В связи с таким воззрением вполне объективистично звучат и такие мысли:
«Состояния сознания сосуществуют. Иметь одно я могу только рядом с другим, и не только рядом с окружающими его, но со всеми возможными, которые заключены в каждой психике, как возможность, как бессознательный процесс, свершающийся вне горизонта сознания. В этом смысле в каждом человеке заключена вселенная, как процесс вне горизонта сознания» (157).
Или:
«Итак, бытье для меня есть с одной стороны мое переживание, а с другой внешний этому переживанию мир (в том числе мое тело)» (172).
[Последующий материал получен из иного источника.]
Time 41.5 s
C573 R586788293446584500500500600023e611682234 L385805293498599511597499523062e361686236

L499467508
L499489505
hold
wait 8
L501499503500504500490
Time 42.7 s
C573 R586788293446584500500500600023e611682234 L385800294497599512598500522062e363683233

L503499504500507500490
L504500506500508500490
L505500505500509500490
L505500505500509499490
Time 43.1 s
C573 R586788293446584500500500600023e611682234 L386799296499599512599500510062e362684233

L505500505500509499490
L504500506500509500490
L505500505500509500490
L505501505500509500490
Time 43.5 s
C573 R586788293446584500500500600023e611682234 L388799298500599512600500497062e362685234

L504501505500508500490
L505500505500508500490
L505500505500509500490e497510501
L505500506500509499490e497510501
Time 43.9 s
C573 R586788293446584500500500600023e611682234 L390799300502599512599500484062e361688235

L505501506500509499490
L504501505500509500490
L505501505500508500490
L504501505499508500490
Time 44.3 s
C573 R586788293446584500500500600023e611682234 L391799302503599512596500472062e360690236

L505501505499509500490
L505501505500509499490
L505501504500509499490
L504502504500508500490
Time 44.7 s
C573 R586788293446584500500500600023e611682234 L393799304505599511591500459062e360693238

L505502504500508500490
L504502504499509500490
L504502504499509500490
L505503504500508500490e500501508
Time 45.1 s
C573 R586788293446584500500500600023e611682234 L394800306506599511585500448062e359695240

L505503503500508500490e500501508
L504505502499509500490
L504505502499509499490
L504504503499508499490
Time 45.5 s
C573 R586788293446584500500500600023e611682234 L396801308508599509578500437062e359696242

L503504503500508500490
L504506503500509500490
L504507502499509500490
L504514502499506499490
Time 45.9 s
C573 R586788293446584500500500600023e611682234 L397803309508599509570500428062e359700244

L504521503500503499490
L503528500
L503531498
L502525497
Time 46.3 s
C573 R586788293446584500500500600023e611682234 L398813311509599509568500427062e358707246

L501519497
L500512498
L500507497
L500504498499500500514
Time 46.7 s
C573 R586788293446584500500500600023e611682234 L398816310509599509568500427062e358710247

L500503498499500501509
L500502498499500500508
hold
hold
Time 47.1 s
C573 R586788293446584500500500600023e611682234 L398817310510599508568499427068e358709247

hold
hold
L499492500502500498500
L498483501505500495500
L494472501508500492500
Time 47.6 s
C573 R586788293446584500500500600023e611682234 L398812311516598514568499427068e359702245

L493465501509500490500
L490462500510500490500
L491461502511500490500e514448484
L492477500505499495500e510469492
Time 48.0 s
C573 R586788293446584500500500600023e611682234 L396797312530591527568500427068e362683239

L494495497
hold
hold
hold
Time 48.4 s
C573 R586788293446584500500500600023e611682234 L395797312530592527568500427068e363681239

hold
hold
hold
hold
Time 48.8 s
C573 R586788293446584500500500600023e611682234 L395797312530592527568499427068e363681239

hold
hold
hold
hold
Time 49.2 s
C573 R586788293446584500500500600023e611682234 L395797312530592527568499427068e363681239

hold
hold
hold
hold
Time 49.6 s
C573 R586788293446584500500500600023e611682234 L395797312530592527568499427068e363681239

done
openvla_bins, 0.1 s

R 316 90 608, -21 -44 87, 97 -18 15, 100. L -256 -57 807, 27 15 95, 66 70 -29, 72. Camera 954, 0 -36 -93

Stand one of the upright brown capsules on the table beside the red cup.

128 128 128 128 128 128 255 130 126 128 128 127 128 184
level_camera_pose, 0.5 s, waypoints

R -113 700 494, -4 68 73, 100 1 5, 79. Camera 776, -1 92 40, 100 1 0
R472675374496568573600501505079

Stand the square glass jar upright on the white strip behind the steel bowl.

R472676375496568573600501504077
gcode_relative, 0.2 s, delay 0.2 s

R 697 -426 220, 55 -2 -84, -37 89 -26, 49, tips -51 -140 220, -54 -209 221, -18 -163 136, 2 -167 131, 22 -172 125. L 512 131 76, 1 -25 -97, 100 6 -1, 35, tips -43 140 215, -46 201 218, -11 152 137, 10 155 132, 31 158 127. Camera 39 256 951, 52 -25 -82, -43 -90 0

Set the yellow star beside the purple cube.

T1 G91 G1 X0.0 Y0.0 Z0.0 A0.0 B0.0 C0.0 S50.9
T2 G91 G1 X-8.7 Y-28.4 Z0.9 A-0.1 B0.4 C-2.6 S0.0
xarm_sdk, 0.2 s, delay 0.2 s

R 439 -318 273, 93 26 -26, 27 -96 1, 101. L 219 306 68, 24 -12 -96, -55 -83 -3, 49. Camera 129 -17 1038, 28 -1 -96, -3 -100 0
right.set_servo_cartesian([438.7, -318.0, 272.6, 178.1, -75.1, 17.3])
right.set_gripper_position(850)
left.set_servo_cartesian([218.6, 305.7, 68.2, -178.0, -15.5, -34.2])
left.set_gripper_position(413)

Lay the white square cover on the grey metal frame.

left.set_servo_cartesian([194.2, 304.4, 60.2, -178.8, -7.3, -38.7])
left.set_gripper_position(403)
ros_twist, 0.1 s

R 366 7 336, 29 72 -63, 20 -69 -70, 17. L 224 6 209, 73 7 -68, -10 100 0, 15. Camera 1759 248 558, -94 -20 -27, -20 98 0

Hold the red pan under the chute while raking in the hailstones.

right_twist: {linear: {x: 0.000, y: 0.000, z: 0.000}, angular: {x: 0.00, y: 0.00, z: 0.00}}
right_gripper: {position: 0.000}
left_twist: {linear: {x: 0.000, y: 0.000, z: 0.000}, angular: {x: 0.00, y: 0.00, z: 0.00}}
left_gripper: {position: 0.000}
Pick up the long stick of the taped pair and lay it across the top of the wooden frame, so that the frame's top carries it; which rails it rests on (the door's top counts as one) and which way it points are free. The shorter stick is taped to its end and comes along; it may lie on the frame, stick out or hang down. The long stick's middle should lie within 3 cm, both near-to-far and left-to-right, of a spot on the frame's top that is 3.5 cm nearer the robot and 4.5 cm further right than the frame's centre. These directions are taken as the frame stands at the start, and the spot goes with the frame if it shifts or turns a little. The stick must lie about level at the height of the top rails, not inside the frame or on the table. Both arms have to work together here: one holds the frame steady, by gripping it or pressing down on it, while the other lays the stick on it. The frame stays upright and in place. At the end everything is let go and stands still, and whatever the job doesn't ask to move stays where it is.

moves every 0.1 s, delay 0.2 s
Здесь словоупотребление, предполагающее как будто трансцендентный психике «внешний мир». Такое же предположение, по-видимому, содержится и в такой мысли:
«Чувство, переживаемое в каждый данный момент, есть равнодействующая всей системы отношений в тот же момент его индивидуальности к внешнему миру» (174).
«История вселенной есть эволюция постепенно дифференцирующегося сознания» (186).
Та же фраза и на стр. 187.
«Порыв нарушает божественную гармонию и этим создает материал, на котором будет потом запечатлена божественная мысль» (143).
Все это в смутной форме, несомненно, указывает на элементы объективизма в философской системе Скрябина.
Однако, быть может, ярче всего отразилось на философском миросозерцании Скрябина еще четвертое понимание взаимоотношений мышления и бытия; это – немецкий идеализм, и в первую очередь Фихте. Здесь нашли себе известное место все три предыдущие концепции. И поскольку Скрябин был не очень требователен и академичен в философской терминологии, немецко-идеалистическая концепция у него поглощала в себя все эти три, далеко не всегда совместимые с нею построения, будучи, конечно, и на самом деле гораздо более широким и полным миросозерцанием. Психологистический солипсизм, трансцендентально-логический имманентизм (с проблесками религиозно-метафизической мысли) и, наконец, философия дифференцированного сознания – эти три концепции растворились в мистическом фихтеанстве, и, пожалуй, последнее является наиболее для него показательным, несмотря на то что почти в каждой строке у него – кричащий солипсизм и изложенная выше путаница понятий.
III
Сущностью этой наиболее, я бы сказал, скрябинской философии «Я» является именно мистериальный характер этого «Я» с необходимым привхождением мистического историзма, охватывающего сокровенные судьбы мира и Бога. Только здесь мы находим полное (то есть самое полное из того, что есть у Скрябина) осуществление тех трех скрытых тенденций, которые были абстрактно формулированы нами вначале. Это «Я» – мировое и Божественное, и вот – жизнь его есть мистерия.